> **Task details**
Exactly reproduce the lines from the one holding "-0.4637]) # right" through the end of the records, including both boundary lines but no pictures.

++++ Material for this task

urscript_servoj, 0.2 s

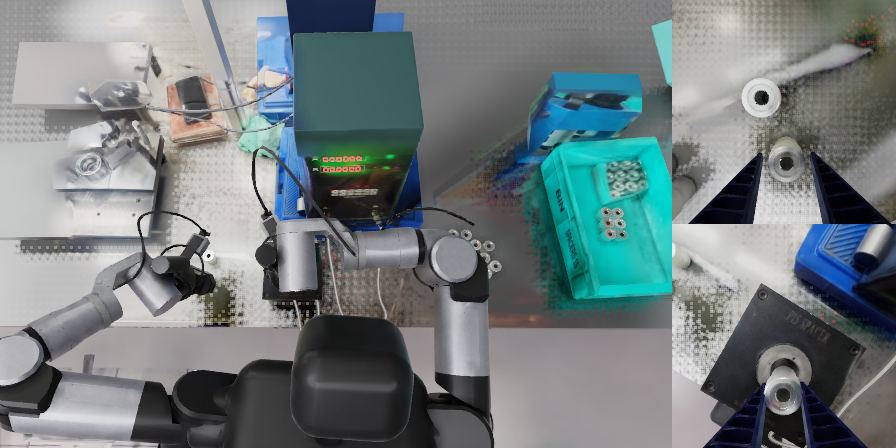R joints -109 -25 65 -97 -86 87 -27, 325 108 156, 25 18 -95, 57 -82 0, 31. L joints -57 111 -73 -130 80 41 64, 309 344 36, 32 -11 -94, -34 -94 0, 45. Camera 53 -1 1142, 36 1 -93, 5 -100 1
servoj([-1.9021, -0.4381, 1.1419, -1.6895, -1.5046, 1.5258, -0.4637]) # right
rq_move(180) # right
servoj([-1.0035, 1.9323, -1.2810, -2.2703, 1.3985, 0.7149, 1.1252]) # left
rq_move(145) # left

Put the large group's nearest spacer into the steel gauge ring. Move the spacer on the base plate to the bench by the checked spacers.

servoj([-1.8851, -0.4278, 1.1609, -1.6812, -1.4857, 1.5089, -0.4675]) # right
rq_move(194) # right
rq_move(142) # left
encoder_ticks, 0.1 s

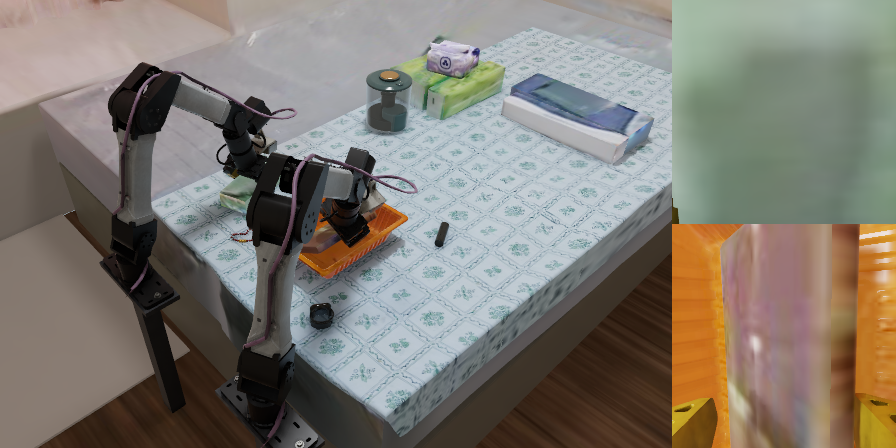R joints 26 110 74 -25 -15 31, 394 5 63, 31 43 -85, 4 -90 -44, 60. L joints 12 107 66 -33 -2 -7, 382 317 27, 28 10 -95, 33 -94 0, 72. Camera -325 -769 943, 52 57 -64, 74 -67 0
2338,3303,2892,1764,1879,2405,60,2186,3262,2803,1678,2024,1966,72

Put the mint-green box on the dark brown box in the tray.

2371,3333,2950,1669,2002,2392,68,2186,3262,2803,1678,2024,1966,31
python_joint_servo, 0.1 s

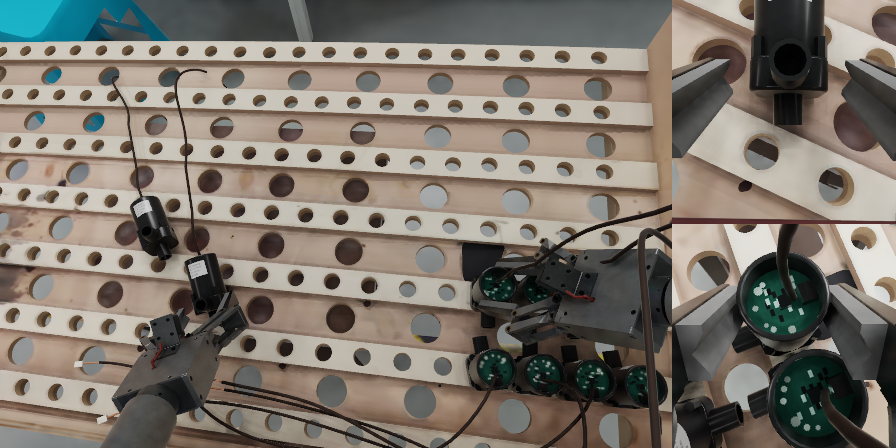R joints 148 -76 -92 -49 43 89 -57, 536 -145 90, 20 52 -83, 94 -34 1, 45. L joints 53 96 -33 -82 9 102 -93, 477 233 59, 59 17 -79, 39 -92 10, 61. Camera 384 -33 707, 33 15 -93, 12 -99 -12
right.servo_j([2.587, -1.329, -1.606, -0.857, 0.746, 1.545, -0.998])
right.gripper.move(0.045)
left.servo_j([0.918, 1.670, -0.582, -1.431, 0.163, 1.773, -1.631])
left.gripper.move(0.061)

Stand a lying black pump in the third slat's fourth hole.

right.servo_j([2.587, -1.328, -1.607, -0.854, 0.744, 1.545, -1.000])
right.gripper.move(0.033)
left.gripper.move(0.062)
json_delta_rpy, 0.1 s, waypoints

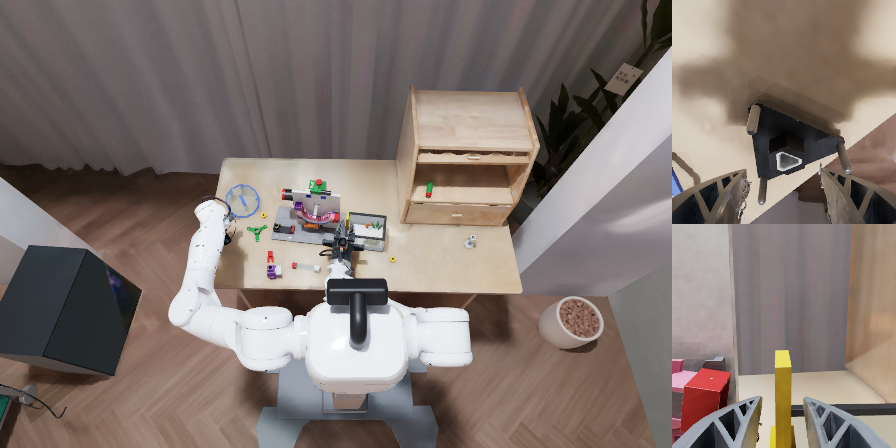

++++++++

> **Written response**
servoj([-1.9021, -0.4381, 1.1419, -1.6895, -1.5046, 1.5258, -0.4637]) # right
rq_move(180) # right
servoj([-1.0035, 1.9323, -1.2810, -2.2703, 1.3985, 0.7149, 1.1252]) # left
rq_move(145) # left

Put the large group's nearest spacer into the steel gauge ring. Move the spacer on the base plate to the bench by the checked spacers.

servoj([-1.8851, -0.4278, 1.1609, -1.6812, -1.4857, 1.5089, -0.4675]) # right
rq_move(194) # right
rq_move(142) # left
encoder_ticks, 0.1 s

R joints 26 110 74 -25 -15 31, 394 5 63, 31 43 -85, 4 -90 -44, 60. L joints 12 107 66 -33 -2 -7, 382 317 27, 28 10 -95, 33 -94 0, 72. Camera -325 -769 943, 52 57 -64, 74 -67 0
2338,3303,2892,1764,1879,2405,60,2186,3262,2803,1678,2024,1966,72

Put the mint-green box on the dark brown box in the tray.

2371,3333,2950,1669,2002,2392,68,2186,3262,2803,1678,2024,1966,31
python_joint_servo, 0.1 s

R joints 148 -76 -92 -49 43 89 -57, 536 -145 90, 20 52 -83, 94 -34 1, 45. L joints 53 96 -33 -82 9 102 -93, 477 233 59, 59 17 -79, 39 -92 10, 61. Camera 384 -33 707, 33 15 -93, 12 -99 -12
right.servo_j([2.587, -1.329, -1.606, -0.857, 0.746, 1.545, -0.998])
right.gripper.move(0.045)
left.servo_j([0.918, 1.670, -0.582, -1.431, 0.163, 1.773, -1.631])
left.gripper.move(0.061)

Stand a lying black pump in the third slat's fourth hole.

right.servo_j([2.587, -1.328, -1.607, -0.854, 0.744, 1.545, -1.000])
right.gripper.move(0.033)
left.gripper.move(0.062)
json_delta_rpy, 0.1 s, waypoints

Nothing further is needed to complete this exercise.